Nell’ultima fase, quella che bisogna raggiungere è la conoscenza superiore. Poiché l’uomo non ha ancora ottenuto la facoltà di unirsi con la saggezza verginale, il suo impulso alla conoscenza superiore si manifesta come desiderio. Questo deve essere vinto. E la volontà di Sigfrido, la sua brama terrena di unirsi con Brunilde, porta allo scambio reciproco dei beni di ciascuno: Brunilde dona il cavallo, egli l’anello.

 

Prima che l’uomo possa unirsi con il sé superiore, l’anello, la costrizione esteriore, non ha ancora perso il suo potere. L’uomo sprofonda nella coscienza inferiore, è ottenebrato. Sigfrido dimentica Brunilde e si lega a Gudrun, la coscienza inferiore. Giunge al punto di voler conquistare Brunilde per un altro, per Gunther, l’indegno. Questo significa che nell’ultima fase, prima dell’avvento del cristianesimo, l’uomo ancora una volta si svia, si fa schiavo di potenze oscure. L’indebita unione di Brunilde con Gunther è la causa della rovina di Sigfrido. Egli troverà inevitabilmente la morte per opera di quelle potenze inferiori delle quali si è reso schiavo.

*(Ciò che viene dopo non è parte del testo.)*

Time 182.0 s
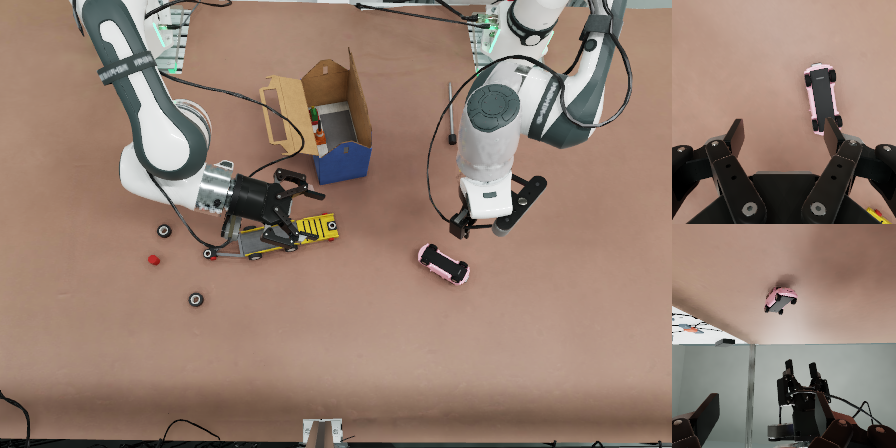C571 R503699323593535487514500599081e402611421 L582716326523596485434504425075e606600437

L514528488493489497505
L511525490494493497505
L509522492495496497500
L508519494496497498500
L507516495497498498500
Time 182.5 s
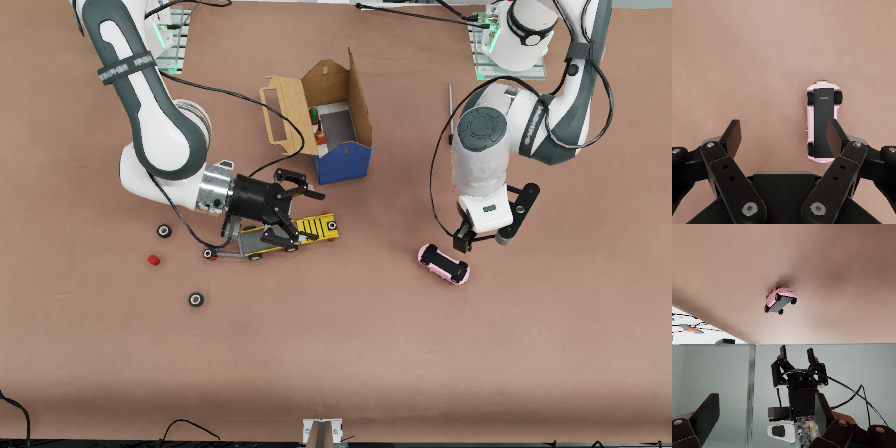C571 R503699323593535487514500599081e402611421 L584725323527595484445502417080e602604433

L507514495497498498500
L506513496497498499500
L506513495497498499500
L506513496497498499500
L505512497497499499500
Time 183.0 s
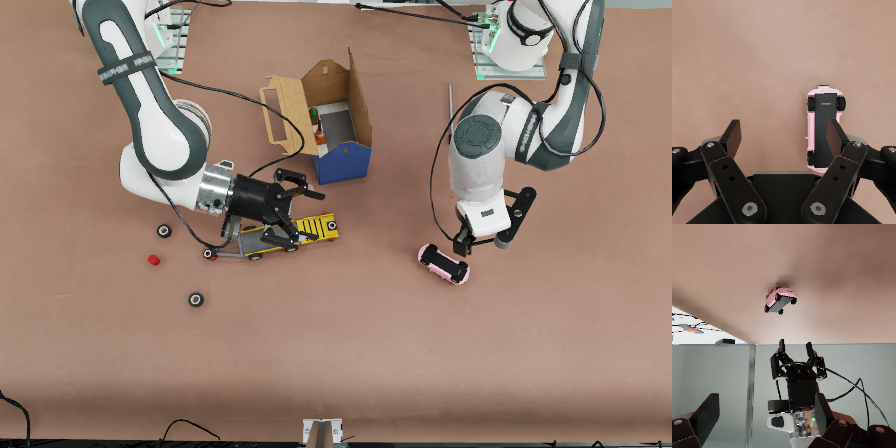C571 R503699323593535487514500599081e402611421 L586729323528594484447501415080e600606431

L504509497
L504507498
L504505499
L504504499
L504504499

L’ultima fase è ormai prossima. Compaiono ancora una volta le tre Norne. È la fase che segna il venir meno della coscienza universale:

 

E alla fine il sapere eterno!

Più nulla annunziano al mondo le sagge. – Giù!

Alla madre! Giù!

 

La saggezza superiore, che era stata data un tempo ai figli degli dèi, sparisce dalla Terra e fa ritorno all’eternità.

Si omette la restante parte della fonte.